Consertando o People Analytics

Não ouvir todos os clientes e falta de transparência pode ser fatal para o People Analytics

Navegando pelo LinkedIn, quase diariamente observo críticas aos serviços de People Analytics focados em recrutamento, principalmente Gupy e Kenoby. As reclamações são de candidatos frustrados com processos seletivos longos, cheios de testes e sem feedback algum sobre o resultado.

Nas últimas semanas, em face ao aumento dessas reclamações, vejo que as plataformas estão ficando mais ativas em responder às reclamações nas redes sociais, porém na maioria das vezes apontando os clientes como os responsáveis pelas informações, feedbacks e configurações da plataforma.

Em um estudo recente de Harvard + Accenture (leia aqui), vê-se que isso é um problema que afeta trabalhadores em diversos mercados, deixando muitas pessoas em um limbo que não existiria quando os processos seletivos não eram gerenciados por algoritmos e sim por pessoas.

Mas a tecnologia veio para ficar e ajudar recrutadores a processar centenas de aplicações da maneira mais eficiente, selecionando os melhores candidatos para as vagas. Porém acredito que exista uma maneira de realizar essa façanha e ainda dar aos candidatos e candidatas uma experiência muito melhor.

Não existe apenas um cliente

Acreditar que apenas o cliente que paga a sua fatura é o que importa talvez seja o principal erro. Em um projeto de produto ou serviço deve-se envolver todos os tipos de clientes, conhecer suas histórias, seus desafios e a partir daí construir soluções. Vejamos um exemplo:

“Como candidata, gostaria de saber quais os pontos fortes – ou fracos – que me ajudariam a conseguir a vaga” .

Um time de desenvolvimento traduziria isso em um indicador ou insights para a candidata ter ideia de suas chances. Inovador? Nem tanto! O próprio LinkedIn já fornece esse tipo de informação para assinantes premium, do tipo “Você está entre os 25% melhores”.

Transparência

Há regras nas contratações – traduzidas para os algoritmos – que não são explícitas, seja por intenção (design) ou não.

O contratante pode ter uma vaga na cidade do Rio de Janeiro e receber aplicações de pessoas de todo o Brasil.

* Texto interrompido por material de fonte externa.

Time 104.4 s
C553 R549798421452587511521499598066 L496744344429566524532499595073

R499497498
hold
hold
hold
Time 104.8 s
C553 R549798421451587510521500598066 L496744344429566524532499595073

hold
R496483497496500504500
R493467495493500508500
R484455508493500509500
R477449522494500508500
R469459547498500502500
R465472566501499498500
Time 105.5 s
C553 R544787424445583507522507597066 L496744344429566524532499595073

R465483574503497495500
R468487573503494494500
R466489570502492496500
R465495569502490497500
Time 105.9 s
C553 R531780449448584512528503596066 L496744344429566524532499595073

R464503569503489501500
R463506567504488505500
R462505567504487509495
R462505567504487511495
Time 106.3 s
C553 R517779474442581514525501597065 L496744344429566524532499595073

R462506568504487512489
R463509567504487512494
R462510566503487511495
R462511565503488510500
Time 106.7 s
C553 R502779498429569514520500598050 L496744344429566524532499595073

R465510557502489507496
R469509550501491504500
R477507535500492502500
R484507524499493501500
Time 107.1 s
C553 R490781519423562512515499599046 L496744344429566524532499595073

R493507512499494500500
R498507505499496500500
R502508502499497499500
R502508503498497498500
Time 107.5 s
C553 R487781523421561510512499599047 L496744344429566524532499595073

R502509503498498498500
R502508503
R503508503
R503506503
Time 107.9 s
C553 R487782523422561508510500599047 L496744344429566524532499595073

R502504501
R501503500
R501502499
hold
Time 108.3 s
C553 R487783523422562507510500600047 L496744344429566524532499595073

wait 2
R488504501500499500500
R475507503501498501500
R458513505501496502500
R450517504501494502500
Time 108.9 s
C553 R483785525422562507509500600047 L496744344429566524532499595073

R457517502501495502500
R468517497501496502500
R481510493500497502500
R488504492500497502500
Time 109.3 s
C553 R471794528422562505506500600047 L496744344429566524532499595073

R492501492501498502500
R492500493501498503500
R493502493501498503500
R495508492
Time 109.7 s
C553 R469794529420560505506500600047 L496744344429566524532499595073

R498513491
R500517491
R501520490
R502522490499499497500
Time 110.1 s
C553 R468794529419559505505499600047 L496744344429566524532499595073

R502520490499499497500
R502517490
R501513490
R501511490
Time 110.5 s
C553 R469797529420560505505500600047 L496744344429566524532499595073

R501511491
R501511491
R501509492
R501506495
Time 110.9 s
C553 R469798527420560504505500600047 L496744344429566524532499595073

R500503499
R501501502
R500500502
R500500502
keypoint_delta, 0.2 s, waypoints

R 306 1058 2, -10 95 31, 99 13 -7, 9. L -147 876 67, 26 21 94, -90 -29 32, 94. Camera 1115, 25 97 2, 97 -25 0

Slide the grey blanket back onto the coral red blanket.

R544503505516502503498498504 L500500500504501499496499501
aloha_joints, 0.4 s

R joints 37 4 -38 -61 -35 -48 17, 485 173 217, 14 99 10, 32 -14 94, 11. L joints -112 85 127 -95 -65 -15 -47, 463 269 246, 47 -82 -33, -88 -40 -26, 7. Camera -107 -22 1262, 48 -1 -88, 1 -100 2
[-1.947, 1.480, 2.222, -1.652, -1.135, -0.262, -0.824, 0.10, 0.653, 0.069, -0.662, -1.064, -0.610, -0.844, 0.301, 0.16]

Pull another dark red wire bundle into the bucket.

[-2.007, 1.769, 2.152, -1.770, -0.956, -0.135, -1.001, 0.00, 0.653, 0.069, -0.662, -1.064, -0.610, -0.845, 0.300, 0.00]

Ele pode não dizer explicitamente que não aceita candidaturas de outras regiões, porém o sistema pode dar preferência aos candidatos geograficamente mais próximos e deixar alguém disposto a se realocar ao Rio de Janeiro no final da fila. Um exemplo que mostra que a máquina simplesmente reflete o que aconteceria numa análise manual.

Algo menos explícito seria preterir uma candidata por ter ficado 2 anos fora do mercado. O sistema não perguntará o motivo para isso – uma gravidez? problemas de saúde? período de estudo ou sabático? – ele simplesmente empurrará para o final da fila.

Essas regras não são transparentes para os candidatos mas são para os desenvolvedores de algoritmos e para os clientes. E qual o problema em dar transparência às regras?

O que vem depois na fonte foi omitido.